Het is hier uit middagklaar, dat de voorraad tot het toereden van het Woordenboek nog zeer onvolkomen is, ja misschien nog niet toereikende zoude zyn, om een Specimen of Proeve, in die ordre, zoo als het Woordenboek zelve, volgends het beredeneerd plan, moest zijn ingericht, te geven.

In geene, der onderscheiden tijdperken, is de Verzameling van Excerpta aan Gekommitteerden vollediger voorgekomen, dan in de beide eerste, en wat aan het eerste tijdperk nog ontbreken mogt, nemen Gekommitteerden op zich, des noods, aantevullen, en indien men by de Excerpten uit het tweede tijdperk nog voege de BOËTIUS van 1488. en een der beste en oudste HSS. van de vertaling des Nieuwen Testaments, gelooven Gekommitteerden, dat de Excerpten in dit tijdperk ook voldoende zullen zijn.

(8)

+1786.

+Meer mangelt het ons aan goede voorbeelden uit Schryvers van lateren tijd, en ook byzonder uit de Werken der Redenrykers, voornamentlyk van die genen, welke voor de Spaansche beroerte geschreven hebben, en die geen gering vak in onze Letterkunde beslaan, en voor het oogmerk der Maatschappye onontbeerlyk zyn.
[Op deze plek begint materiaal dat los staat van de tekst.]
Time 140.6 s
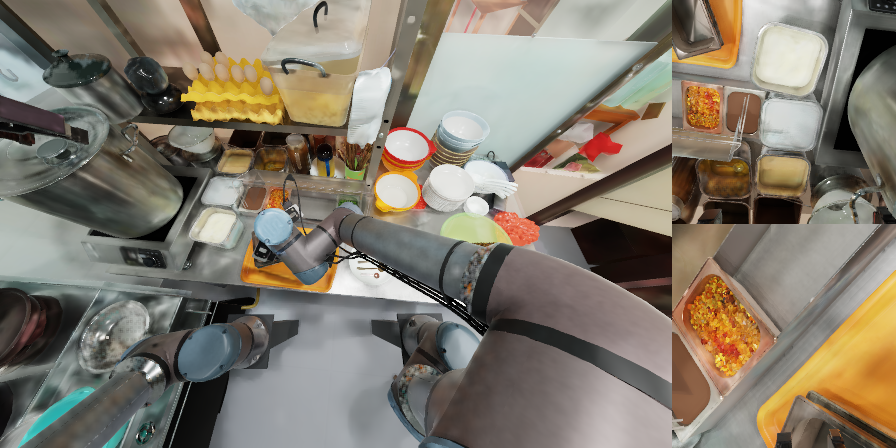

In aanmerking nu van het verbazend grooter aantal van Dichters en Prosaschryvers, welken na dien tijd geleefd hebben, zijn die Excerpten uit hunne Werken, welke de Maatschappy tot hier toe bekomen heeft, van zeer gering aanbelang. Wat is 'er doch, ten aanzien onzer beste Dichters en Prosaschryvers verricht? is niet (om slegts van één te gewagen) een zeer gering aantal van Excerpten uit Vondel, alles wat wy uit de Werken van dien beroemden Dichter hebben.

Niet beter is het in de daad gelegen met den voorraad van Woorden tot Kunsten en Handwerken behoorenden; de opgaave hier van in de bygevoegde Lijst (Zie de Bylage letter B.) gedaan, kan dit volkomen bevestigen.

Wat al verder de levende Volks taal betreft, een ieder die onze opgaven nagaat (Zie de Bylage letter C.) zien terstond, dat de Woordenlijsten, hier van voorhanden, slegts een gering gedeelte van de Inwoonders van ons Vaderland bevatten.

Wat eindelyk aangaat de Verzameling van Woorden uit de Verwantschapte Talen, om by onze Nederduitsche die met dezelve overeenstemde, gevoegd te worden, de Voorraad hier van is mede nog zeer gering; doch de Woordenboeken dier Talen zouden zeer licht in staat zyn dit gebrek onder het vervaardigen van het Woordenboek zelve te vervullen.

Ziet daar een Bericht van de thans voorhanden zynde Verzameling van Bouwstoffen tot ons Woordenboek: eene Verzameling, tot hier toe in veele opzichten zeer

onvolkomen en gebrekkig ter bereiking van dat einde, waar toe dezelve door de Maatschappy geschikt is.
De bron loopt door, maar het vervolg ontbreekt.